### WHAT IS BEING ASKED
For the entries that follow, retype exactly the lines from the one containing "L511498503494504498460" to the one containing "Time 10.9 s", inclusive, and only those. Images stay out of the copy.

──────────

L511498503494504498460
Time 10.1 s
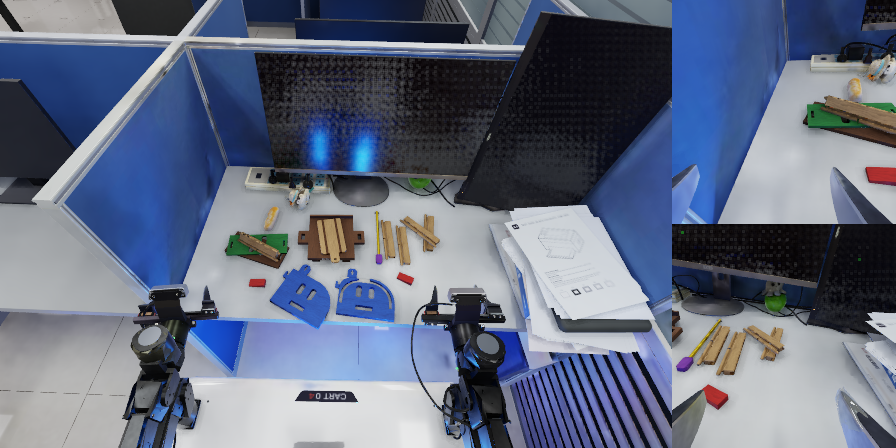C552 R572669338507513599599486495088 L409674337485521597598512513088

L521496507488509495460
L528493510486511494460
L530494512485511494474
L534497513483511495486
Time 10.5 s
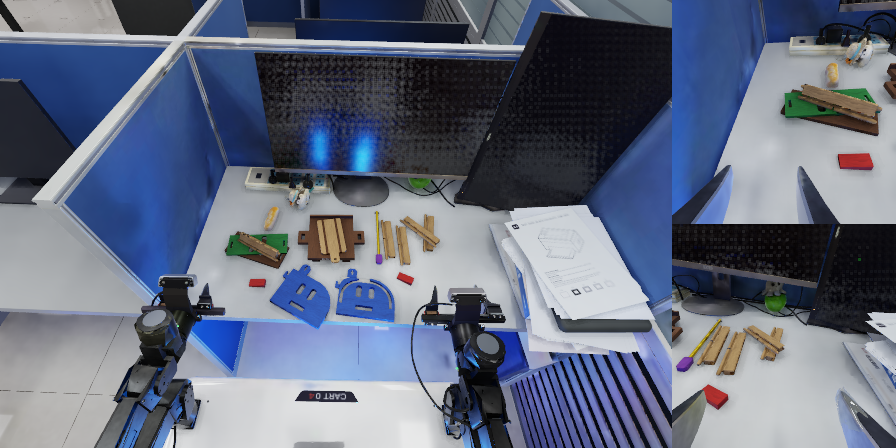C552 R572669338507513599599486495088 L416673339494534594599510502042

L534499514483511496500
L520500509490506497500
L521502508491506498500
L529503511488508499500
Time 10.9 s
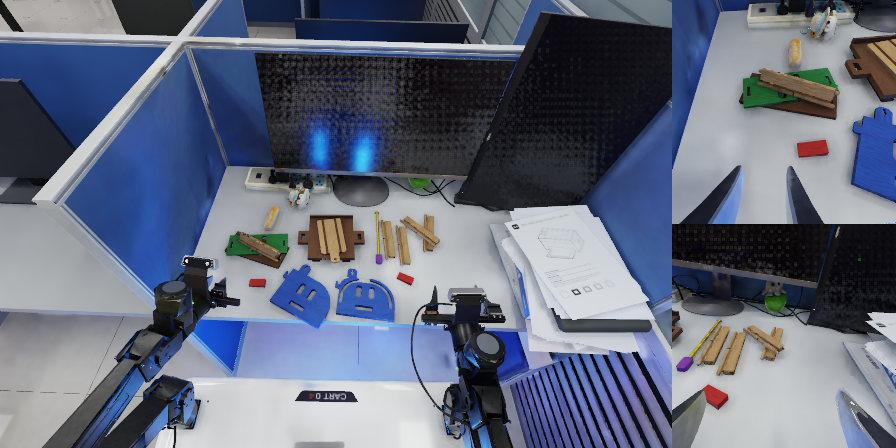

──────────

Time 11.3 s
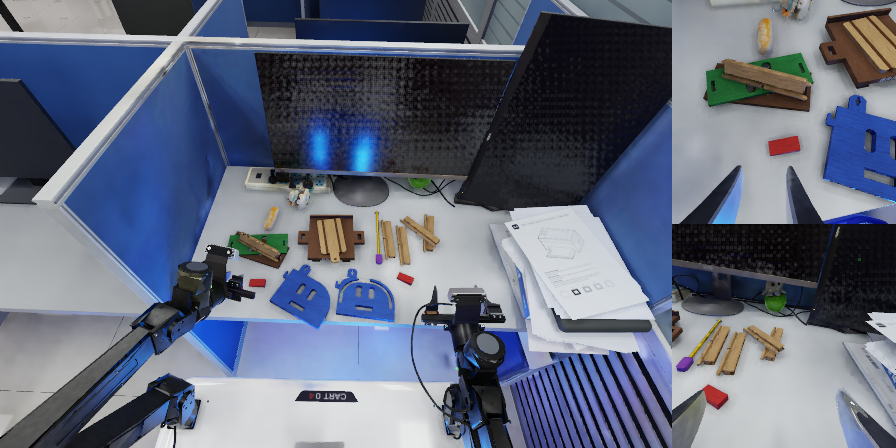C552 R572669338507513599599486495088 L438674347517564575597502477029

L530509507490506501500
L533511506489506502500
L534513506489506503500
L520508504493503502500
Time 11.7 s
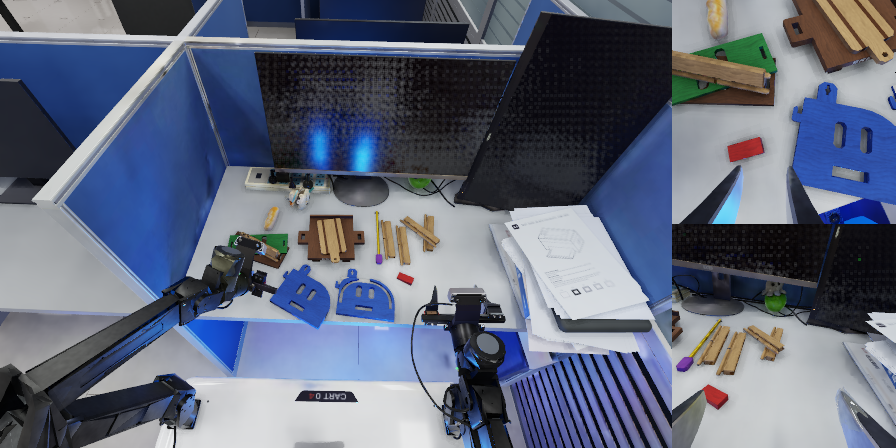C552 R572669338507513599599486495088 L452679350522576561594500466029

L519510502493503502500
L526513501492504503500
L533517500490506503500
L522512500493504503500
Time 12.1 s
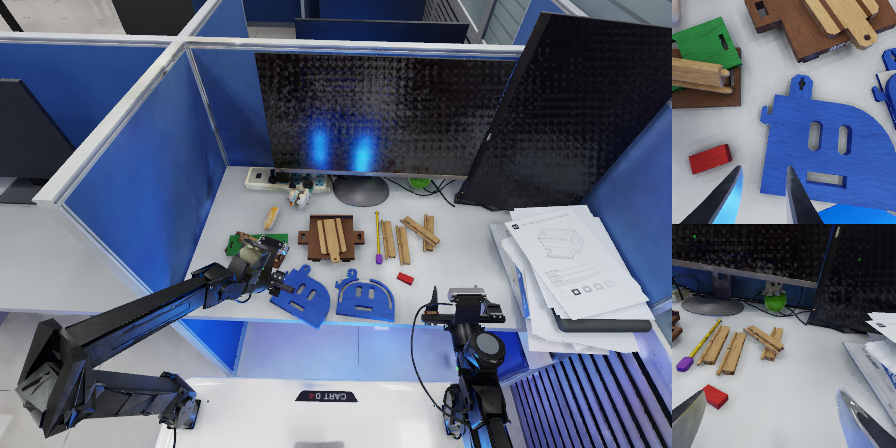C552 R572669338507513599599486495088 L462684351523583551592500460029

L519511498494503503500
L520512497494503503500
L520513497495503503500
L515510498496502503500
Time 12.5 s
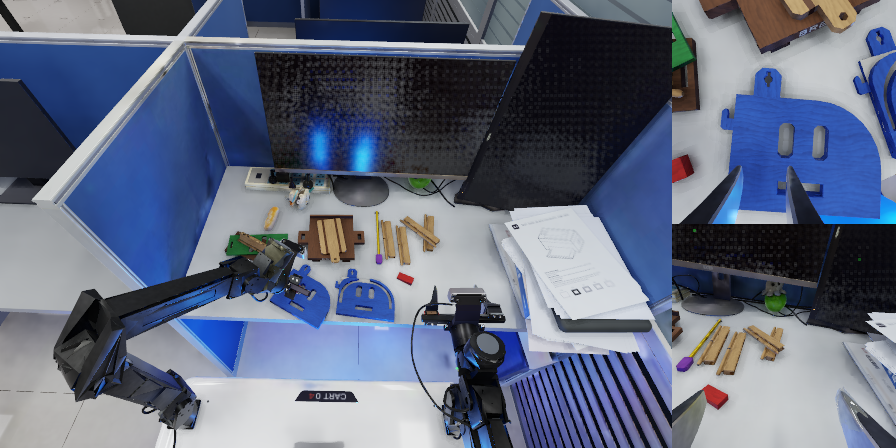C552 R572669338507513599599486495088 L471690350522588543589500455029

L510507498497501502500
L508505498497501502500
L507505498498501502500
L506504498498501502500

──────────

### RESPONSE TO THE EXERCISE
L511498503494504498460
Time 10.1 s
C552 R572669338507513599599486495088 L409674337485521597598512513088

L521496507488509495460
L528493510486511494460
L530494512485511494474
L534497513483511495486
Time 10.5 s
C552 R572669338507513599599486495088 L416673339494534594599510502042

L534499514483511496500
L520500509490506497500
L521502508491506498500
L529503511488508499500
Time 10.9 s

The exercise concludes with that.